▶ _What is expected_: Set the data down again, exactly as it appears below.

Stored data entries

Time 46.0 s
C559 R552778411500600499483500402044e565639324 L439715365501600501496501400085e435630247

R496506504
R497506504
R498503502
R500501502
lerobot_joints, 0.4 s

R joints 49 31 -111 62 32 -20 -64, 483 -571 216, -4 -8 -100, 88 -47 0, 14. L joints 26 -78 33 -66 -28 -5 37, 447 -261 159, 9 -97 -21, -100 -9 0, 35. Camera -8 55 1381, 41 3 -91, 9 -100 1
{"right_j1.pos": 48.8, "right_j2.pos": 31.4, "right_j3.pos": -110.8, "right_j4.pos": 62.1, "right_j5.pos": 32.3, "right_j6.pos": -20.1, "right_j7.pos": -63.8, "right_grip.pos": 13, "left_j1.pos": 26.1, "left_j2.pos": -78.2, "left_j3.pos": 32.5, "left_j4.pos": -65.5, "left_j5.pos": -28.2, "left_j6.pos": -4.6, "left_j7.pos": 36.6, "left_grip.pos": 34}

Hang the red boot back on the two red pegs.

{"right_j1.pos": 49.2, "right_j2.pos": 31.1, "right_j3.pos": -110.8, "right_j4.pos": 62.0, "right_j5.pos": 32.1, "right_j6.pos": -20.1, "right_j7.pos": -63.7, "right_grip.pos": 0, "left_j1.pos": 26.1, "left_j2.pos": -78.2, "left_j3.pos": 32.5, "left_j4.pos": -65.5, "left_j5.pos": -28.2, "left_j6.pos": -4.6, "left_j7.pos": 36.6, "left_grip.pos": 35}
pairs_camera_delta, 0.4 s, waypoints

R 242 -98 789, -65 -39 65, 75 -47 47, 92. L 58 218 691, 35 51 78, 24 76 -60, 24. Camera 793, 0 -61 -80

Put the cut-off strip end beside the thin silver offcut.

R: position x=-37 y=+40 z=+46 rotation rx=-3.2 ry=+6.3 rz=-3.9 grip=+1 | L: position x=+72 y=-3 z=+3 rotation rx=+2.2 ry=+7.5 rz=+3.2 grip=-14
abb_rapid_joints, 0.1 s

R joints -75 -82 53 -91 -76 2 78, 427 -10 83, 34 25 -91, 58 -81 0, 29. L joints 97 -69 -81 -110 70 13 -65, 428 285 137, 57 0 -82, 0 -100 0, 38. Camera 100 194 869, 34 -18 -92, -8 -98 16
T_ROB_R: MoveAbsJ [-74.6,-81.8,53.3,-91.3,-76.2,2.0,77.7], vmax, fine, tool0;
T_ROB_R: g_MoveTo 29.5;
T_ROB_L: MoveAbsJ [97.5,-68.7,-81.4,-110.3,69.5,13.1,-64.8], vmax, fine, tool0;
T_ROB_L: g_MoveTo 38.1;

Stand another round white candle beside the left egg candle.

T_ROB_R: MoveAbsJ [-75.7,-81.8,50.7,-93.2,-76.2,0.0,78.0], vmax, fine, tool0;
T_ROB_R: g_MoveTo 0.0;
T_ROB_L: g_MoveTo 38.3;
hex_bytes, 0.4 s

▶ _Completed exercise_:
Time 46.0 s
C559 R552778411500600499483500402044e565639324 L439715365501600501496501400085e435630247

R496506504
R497506504
R498503502
R500501502
lerobot_joints, 0.4 s

R joints 49 31 -111 62 32 -20 -64, 483 -571 216, -4 -8 -100, 88 -47 0, 14. L joints 26 -78 33 -66 -28 -5 37, 447 -261 159, 9 -97 -21, -100 -9 0, 35. Camera -8 55 1381, 41 3 -91, 9 -100 1
{"right_j1.pos": 48.8, "right_j2.pos": 31.4, "right_j3.pos": -110.8, "right_j4.pos": 62.1, "right_j5.pos": 32.3, "right_j6.pos": -20.1, "right_j7.pos": -63.8, "right_grip.pos": 13, "left_j1.pos": 26.1, "left_j2.pos": -78.2, "left_j3.pos": 32.5, "left_j4.pos": -65.5, "left_j5.pos": -28.2, "left_j6.pos": -4.6, "left_j7.pos": 36.6, "left_grip.pos": 34}

Hang the red boot back on the two red pegs.

{"right_j1.pos": 49.2, "right_j2.pos": 31.1, "right_j3.pos": -110.8, "right_j4.pos": 62.0, "right_j5.pos": 32.1, "right_j6.pos": -20.1, "right_j7.pos": -63.7, "right_grip.pos": 0, "left_j1.pos": 26.1, "left_j2.pos": -78.2, "left_j3.pos": 32.5, "left_j4.pos": -65.5, "left_j5.pos": -28.2, "left_j6.pos": -4.6, "left_j7.pos": 36.6, "left_grip.pos": 35}
pairs_camera_delta, 0.4 s, waypoints

R 242 -98 789, -65 -39 65, 75 -47 47, 92. L 58 218 691, 35 51 78, 24 76 -60, 24. Camera 793, 0 -61 -80

Put the cut-off strip end beside the thin silver offcut.

R: position x=-37 y=+40 z=+46 rotation rx=-3.2 ry=+6.3 rz=-3.9 grip=+1 | L: position x=+72 y=-3 z=+3 rotation rx=+2.2 ry=+7.5 rz=+3.2 grip=-14
abb_rapid_joints, 0.1 s

R joints -75 -82 53 -91 -76 2 78, 427 -10 83, 34 25 -91, 58 -81 0, 29. L joints 97 -69 -81 -110 70 13 -65, 428 285 137, 57 0 -82, 0 -100 0, 38. Camera 100 194 869, 34 -18 -92, -8 -98 16
T_ROB_R: MoveAbsJ [-74.6,-81.8,53.3,-91.3,-76.2,2.0,77.7], vmax, fine, tool0;
T_ROB_R: g_MoveTo 29.5;
T_ROB_L: MoveAbsJ [97.5,-68.7,-81.4,-110.3,69.5,13.1,-64.8], vmax, fine, tool0;
T_ROB_L: g_MoveTo 38.1;

Stand another round white candle beside the left egg candle.

T_ROB_R: MoveAbsJ [-75.7,-81.8,50.7,-93.2,-76.2,0.0,78.0], vmax, fine, tool0;
T_ROB_R: g_MoveTo 0.0;
T_ROB_L: g_MoveTo 38.3;
hex_bytes, 0.4 s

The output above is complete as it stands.